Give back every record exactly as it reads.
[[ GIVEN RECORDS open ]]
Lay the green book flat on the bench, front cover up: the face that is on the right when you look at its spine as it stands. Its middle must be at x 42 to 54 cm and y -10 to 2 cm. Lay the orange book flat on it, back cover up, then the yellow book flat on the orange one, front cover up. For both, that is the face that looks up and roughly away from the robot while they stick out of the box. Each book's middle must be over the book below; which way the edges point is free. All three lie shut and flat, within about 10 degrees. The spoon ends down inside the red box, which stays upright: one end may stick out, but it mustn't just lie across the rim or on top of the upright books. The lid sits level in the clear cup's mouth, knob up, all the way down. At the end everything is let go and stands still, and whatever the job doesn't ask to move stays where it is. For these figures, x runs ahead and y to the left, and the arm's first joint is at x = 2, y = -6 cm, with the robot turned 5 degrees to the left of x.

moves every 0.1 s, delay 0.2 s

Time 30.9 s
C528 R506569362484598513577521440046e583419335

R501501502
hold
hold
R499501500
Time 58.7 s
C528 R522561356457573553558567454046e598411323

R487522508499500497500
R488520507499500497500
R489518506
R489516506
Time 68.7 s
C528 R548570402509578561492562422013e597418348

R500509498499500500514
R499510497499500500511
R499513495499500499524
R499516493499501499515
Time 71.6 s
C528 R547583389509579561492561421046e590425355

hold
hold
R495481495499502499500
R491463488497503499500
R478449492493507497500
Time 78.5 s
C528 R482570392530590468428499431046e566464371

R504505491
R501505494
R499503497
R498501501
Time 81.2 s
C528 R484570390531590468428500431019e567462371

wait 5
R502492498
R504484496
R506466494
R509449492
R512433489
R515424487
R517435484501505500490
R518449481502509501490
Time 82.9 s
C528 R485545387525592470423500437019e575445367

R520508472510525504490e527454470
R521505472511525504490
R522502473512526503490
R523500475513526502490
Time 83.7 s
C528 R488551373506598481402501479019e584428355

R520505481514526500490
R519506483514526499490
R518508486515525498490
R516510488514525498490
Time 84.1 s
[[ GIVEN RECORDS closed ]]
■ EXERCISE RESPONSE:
Lay the green book flat on the bench, front cover up: the face that is on the right when you look at its spine as it stands. Its middle must be at x 42 to 54 cm and y -10 to 2 cm. Lay the orange book flat on it, back cover up, then the yellow book flat on the orange one, front cover up. For both, that is the face that looks up and roughly away from the robot while they stick out of the box. Each book's middle must be over the book below; which way the edges point is free. All three lie shut and flat, within about 10 degrees. The spoon ends down inside the red box, which stays upright: one end may stick out, but it mustn't just lie across the rim or on top of the upright books. The lid sits level in the clear cup's mouth, knob up, all the way down. At the end everything is let go and stands still, and whatever the job doesn't ask to move stays where it is. For these figures, x runs ahead and y to the left, and the arm's first joint is at x = 2, y = -6 cm, with the robot turned 5 degrees to the left of x.

moves every 0.1 s, delay 0.2 s

Time 30.9 s
C528 R506569362484598513577521440046e583419335

R501501502
hold
hold
R499501500
Time 58.7 s
C528 R522561356457573553558567454046e598411323

R487522508499500497500
R488520507499500497500
R489518506
R489516506
Time 68.7 s
C528 R548570402509578561492562422013e597418348

R500509498499500500514
R499510497499500500511
R499513495499500499524
R499516493499501499515
Time 71.6 s
C528 R547583389509579561492561421046e590425355

hold
hold
R495481495499502499500
R491463488497503499500
R478449492493507497500
Time 78.5 s
C528 R482570392530590468428499431046e566464371

R504505491
R501505494
R499503497
R498501501
Time 81.2 s
C528 R484570390531590468428500431019e567462371

wait 5
R502492498
R504484496
R506466494
R509449492
R512433489
R515424487
R517435484501505500490
R518449481502509501490
Time 82.9 s
C528 R485545387525592470423500437019e575445367

R520508472510525504490e527454470
R521505472511525504490
R522502473512526503490
R523500475513526502490
Time 83.7 s
C528 R488551373506598481402501479019e584428355

R520505481514526500490
R519506483514526499490
R518508486515525498490
R516510488514525498490
Time 84.1 s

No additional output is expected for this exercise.